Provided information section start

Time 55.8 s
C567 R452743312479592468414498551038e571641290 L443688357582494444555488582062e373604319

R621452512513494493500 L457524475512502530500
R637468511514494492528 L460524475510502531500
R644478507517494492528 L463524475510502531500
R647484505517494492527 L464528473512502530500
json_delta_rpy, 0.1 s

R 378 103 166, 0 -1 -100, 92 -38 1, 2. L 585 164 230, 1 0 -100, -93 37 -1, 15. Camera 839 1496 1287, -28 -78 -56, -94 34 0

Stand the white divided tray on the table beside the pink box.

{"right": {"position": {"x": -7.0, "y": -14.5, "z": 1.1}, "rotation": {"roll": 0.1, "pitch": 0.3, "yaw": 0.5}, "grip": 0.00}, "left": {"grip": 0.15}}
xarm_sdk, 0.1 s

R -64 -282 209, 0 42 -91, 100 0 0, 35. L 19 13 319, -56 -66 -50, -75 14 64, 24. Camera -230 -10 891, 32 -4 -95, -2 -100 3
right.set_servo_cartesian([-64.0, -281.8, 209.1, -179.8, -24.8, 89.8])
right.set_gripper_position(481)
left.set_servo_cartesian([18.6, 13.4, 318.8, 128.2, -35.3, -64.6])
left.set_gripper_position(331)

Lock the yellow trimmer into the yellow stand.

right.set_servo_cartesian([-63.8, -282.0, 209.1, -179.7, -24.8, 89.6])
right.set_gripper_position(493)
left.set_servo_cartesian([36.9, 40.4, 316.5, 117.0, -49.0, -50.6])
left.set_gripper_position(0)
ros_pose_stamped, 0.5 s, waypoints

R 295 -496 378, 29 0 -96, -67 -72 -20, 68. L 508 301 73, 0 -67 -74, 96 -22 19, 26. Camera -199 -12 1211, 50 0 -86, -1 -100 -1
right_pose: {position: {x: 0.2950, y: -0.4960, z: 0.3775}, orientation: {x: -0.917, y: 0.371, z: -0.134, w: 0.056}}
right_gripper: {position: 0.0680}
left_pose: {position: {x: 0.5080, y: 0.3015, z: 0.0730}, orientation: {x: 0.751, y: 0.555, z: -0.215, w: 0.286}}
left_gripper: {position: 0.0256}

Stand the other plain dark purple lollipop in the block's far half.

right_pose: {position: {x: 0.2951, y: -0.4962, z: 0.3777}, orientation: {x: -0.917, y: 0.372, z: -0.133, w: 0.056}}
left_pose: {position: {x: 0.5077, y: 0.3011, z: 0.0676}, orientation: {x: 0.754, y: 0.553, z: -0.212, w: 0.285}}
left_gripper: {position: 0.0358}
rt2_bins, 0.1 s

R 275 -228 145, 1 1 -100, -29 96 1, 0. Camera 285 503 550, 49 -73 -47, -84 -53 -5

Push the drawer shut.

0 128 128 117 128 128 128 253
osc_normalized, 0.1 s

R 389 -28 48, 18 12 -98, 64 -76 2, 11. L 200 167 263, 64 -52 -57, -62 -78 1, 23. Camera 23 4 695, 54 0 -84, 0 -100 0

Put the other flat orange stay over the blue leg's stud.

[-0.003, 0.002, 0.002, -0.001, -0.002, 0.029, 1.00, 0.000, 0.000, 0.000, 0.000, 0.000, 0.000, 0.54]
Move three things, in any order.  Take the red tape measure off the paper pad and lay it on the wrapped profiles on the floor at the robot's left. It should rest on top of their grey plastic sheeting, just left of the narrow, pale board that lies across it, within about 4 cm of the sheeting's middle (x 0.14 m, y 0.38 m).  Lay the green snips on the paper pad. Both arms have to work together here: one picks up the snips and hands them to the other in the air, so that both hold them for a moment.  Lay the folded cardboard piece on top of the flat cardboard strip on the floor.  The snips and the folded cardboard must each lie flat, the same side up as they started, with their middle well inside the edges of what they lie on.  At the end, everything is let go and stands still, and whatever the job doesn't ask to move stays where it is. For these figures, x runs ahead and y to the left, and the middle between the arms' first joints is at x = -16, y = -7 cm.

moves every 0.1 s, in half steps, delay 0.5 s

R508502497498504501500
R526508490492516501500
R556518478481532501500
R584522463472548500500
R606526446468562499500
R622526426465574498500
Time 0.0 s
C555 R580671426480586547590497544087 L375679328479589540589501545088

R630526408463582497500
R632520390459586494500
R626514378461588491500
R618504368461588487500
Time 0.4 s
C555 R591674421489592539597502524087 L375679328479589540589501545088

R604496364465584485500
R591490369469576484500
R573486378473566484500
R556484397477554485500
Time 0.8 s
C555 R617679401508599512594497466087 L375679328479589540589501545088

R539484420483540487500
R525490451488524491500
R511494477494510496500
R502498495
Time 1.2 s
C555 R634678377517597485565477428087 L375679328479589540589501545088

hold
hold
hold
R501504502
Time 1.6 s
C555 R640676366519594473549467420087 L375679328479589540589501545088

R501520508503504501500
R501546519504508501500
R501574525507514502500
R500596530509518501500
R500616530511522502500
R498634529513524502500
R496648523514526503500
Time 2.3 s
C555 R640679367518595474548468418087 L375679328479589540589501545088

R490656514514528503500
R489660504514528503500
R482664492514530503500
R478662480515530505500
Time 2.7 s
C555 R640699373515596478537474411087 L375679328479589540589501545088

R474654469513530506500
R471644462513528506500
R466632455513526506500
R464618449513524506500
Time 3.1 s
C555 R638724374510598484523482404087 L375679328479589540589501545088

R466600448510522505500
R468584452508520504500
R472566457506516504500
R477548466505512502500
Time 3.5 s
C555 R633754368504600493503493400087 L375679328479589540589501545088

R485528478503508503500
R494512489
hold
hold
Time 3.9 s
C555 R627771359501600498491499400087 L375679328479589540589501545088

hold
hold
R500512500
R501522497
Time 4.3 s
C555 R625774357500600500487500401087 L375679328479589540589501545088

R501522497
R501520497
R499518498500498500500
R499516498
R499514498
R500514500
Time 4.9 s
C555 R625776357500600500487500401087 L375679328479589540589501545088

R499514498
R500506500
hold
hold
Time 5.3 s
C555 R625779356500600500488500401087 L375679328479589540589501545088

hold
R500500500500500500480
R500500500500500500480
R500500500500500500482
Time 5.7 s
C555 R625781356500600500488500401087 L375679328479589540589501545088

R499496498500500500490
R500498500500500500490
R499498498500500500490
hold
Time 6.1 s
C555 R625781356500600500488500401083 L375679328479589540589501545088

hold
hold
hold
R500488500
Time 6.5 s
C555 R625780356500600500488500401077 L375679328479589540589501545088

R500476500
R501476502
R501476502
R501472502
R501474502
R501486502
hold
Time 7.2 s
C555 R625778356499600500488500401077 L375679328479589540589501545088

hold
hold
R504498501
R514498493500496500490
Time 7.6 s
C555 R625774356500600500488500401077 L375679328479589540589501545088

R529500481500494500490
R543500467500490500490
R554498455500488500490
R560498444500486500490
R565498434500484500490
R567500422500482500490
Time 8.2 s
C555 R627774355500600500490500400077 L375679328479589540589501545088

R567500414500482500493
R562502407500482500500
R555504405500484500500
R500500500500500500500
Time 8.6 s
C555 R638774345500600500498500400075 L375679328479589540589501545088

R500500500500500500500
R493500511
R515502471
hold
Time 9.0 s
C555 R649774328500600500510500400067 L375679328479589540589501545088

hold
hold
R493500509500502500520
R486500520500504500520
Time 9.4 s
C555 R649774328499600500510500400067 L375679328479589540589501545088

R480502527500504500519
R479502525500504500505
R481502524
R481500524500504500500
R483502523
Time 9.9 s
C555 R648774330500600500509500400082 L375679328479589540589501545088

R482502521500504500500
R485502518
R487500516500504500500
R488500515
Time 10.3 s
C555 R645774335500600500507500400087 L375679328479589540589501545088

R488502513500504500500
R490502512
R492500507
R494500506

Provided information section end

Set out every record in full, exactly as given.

Time 55.8 s
C567 R452743312479592468414498551038e571641290 L443688357582494444555488582062e373604319

R621452512513494493500 L457524475512502530500
R637468511514494492528 L460524475510502531500
R644478507517494492528 L463524475510502531500
R647484505517494492527 L464528473512502530500
json_delta_rpy, 0.1 s

R 378 103 166, 0 -1 -100, 92 -38 1, 2. L 585 164 230, 1 0 -100, -93 37 -1, 15. Camera 839 1496 1287, -28 -78 -56, -94 34 0

Stand the white divided tray on the table beside the pink box.

{"right": {"position": {"x": -7.0, "y": -14.5, "z": 1.1}, "rotation": {"roll": 0.1, "pitch": 0.3, "yaw": 0.5}, "grip": 0.00}, "left": {"grip": 0.15}}
xarm_sdk, 0.1 s

R -64 -282 209, 0 42 -91, 100 0 0, 35. L 19 13 319, -56 -66 -50, -75 14 64, 24. Camera -230 -10 891, 32 -4 -95, -2 -100 3
right.set_servo_cartesian([-64.0, -281.8, 209.1, -179.8, -24.8, 89.8])
right.set_gripper_position(481)
left.set_servo_cartesian([18.6, 13.4, 318.8, 128.2, -35.3, -64.6])
left.set_gripper_position(331)

Lock the yellow trimmer into the yellow stand.

right.set_servo_cartesian([-63.8, -282.0, 209.1, -179.7, -24.8, 89.6])
right.set_gripper_position(493)
left.set_servo_cartesian([36.9, 40.4, 316.5, 117.0, -49.0, -50.6])
left.set_gripper_position(0)
ros_pose_stamped, 0.5 s, waypoints

R 295 -496 378, 29 0 -96, -67 -72 -20, 68. L 508 301 73, 0 -67 -74, 96 -22 19, 26. Camera -199 -12 1211, 50 0 -86, -1 -100 -1
right_pose: {position: {x: 0.2950, y: -0.4960, z: 0.3775}, orientation: {x: -0.917, y: 0.371, z: -0.134, w: 0.056}}
right_gripper: {position: 0.0680}
left_pose: {position: {x: 0.5080, y: 0.3015, z: 0.0730}, orientation: {x: 0.751, y: 0.555, z: -0.215, w: 0.286}}
left_gripper: {position: 0.0256}

Stand the other plain dark purple lollipop in the block's far half.

right_pose: {position: {x: 0.2951, y: -0.4962, z: 0.3777}, orientation: {x: -0.917, y: 0.372, z: -0.133, w: 0.056}}
left_pose: {position: {x: 0.5077, y: 0.3011, z: 0.0676}, orientation: {x: 0.754, y: 0.553, z: -0.212, w: 0.285}}
left_gripper: {position: 0.0358}
rt2_bins, 0.1 s

R 275 -228 145, 1 1 -100, -29 96 1, 0. Camera 285 503 550, 49 -73 -47, -84 -53 -5

Push the drawer shut.

0 128 128 117 128 128 128 253
osc_normalized, 0.1 s

R 389 -28 48, 18 12 -98, 64 -76 2, 11. L 200 167 263, 64 -52 -57, -62 -78 1, 23. Camera 23 4 695, 54 0 -84, 0 -100 0

Put the other flat orange stay over the blue leg's stud.

[-0.003, 0.002, 0.002, -0.001, -0.002, 0.029, 1.00, 0.000, 0.000, 0.000, 0.000, 0.000, 0.000, 0.54]
Move three things, in any order.  Take the red tape measure off the paper pad and lay it on the wrapped profiles on the floor at the robot's left. It should rest on top of their grey plastic sheeting, just left of the narrow, pale board that lies across it, within about 4 cm of the sheeting's middle (x 0.14 m, y 0.38 m).  Lay the green snips on the paper pad. Both arms have to work together here: one picks up the snips and hands them to the other in the air, so that both hold them for a moment.  Lay the folded cardboard piece on top of the flat cardboard strip on the floor.  The snips and the folded cardboard must each lie flat, the same side up as they started, with their middle well inside the edges of what they lie on.  At the end, everything is let go and stands still, and whatever the job doesn't ask to move stays where it is. For these figures, x runs ahead and y to the left, and the middle between the arms' first joints is at x = -16, y = -7 cm.

moves every 0.1 s, in half steps, delay 0.5 s

R508502497498504501500
R526508490492516501500
R556518478481532501500
R584522463472548500500
R606526446468562499500
R622526426465574498500
Time 0.0 s
C555 R580671426480586547590497544087 L375679328479589540589501545088

R630526408463582497500
R632520390459586494500
R626514378461588491500
R618504368461588487500
Time 0.4 s
C555 R591674421489592539597502524087 L375679328479589540589501545088

R604496364465584485500
R591490369469576484500
R573486378473566484500
R556484397477554485500
Time 0.8 s
C555 R617679401508599512594497466087 L375679328479589540589501545088

R539484420483540487500
R525490451488524491500
R511494477494510496500
R502498495
Time 1.2 s
C555 R634678377517597485565477428087 L375679328479589540589501545088

hold
hold
hold
R501504502
Time 1.6 s
C555 R640676366519594473549467420087 L375679328479589540589501545088

R501520508503504501500
R501546519504508501500
R501574525507514502500
R500596530509518501500
R500616530511522502500
R498634529513524502500
R496648523514526503500
Time 2.3 s
C555 R640679367518595474548468418087 L375679328479589540589501545088

R490656514514528503500
R489660504514528503500
R482664492514530503500
R478662480515530505500
Time 2.7 s
C555 R640699373515596478537474411087 L375679328479589540589501545088

R474654469513530506500
R471644462513528506500
R466632455513526506500
R464618449513524506500
Time 3.1 s
C555 R638724374510598484523482404087 L375679328479589540589501545088

R466600448510522505500
R468584452508520504500
R472566457506516504500
R477548466505512502500
Time 3.5 s
C555 R633754368504600493503493400087 L375679328479589540589501545088

R485528478503508503500
R494512489
hold
hold
Time 3.9 s
C555 R627771359501600498491499400087 L375679328479589540589501545088

hold
hold
R500512500
R501522497
Time 4.3 s
C555 R625774357500600500487500401087 L375679328479589540589501545088

R501522497
R501520497
R499518498500498500500
R499516498
R499514498
R500514500
Time 4.9 s
C555 R625776357500600500487500401087 L375679328479589540589501545088

R499514498
R500506500
hold
hold
Time 5.3 s
C555 R625779356500600500488500401087 L375679328479589540589501545088

hold
R500500500500500500480
R500500500500500500480
R500500500500500500482
Time 5.7 s
C555 R625781356500600500488500401087 L375679328479589540589501545088

R499496498500500500490
R500498500500500500490
R499498498500500500490
hold
Time 6.1 s
C555 R625781356500600500488500401083 L375679328479589540589501545088

hold
hold
hold
R500488500
Time 6.5 s
C555 R625780356500600500488500401077 L375679328479589540589501545088

R500476500
R501476502
R501476502
R501472502
R501474502
R501486502
hold
Time 7.2 s
C555 R625778356499600500488500401077 L375679328479589540589501545088

hold
hold
R504498501
R514498493500496500490
Time 7.6 s
C555 R625774356500600500488500401077 L375679328479589540589501545088

R529500481500494500490
R543500467500490500490
R554498455500488500490
R560498444500486500490
R565498434500484500490
R567500422500482500490
Time 8.2 s
C555 R627774355500600500490500400077 L375679328479589540589501545088

R567500414500482500493
R562502407500482500500
R555504405500484500500
R500500500500500500500
Time 8.6 s
C555 R638774345500600500498500400075 L375679328479589540589501545088

R500500500500500500500
R493500511
R515502471
hold
Time 9.0 s
C555 R649774328500600500510500400067 L375679328479589540589501545088

hold
hold
R493500509500502500520
R486500520500504500520
Time 9.4 s
C555 R649774328499600500510500400067 L375679328479589540589501545088

R480502527500504500519
R479502525500504500505
R481502524
R481500524500504500500
R483502523
Time 9.9 s
C555 R648774330500600500509500400082 L375679328479589540589501545088

R482502521500504500500
R485502518
R487500516500504500500
R488500515
Time 10.3 s
C555 R645774335500600500507500400087 L375679328479589540589501545088

R488502513500504500500
R490502512
R492500507
R494500506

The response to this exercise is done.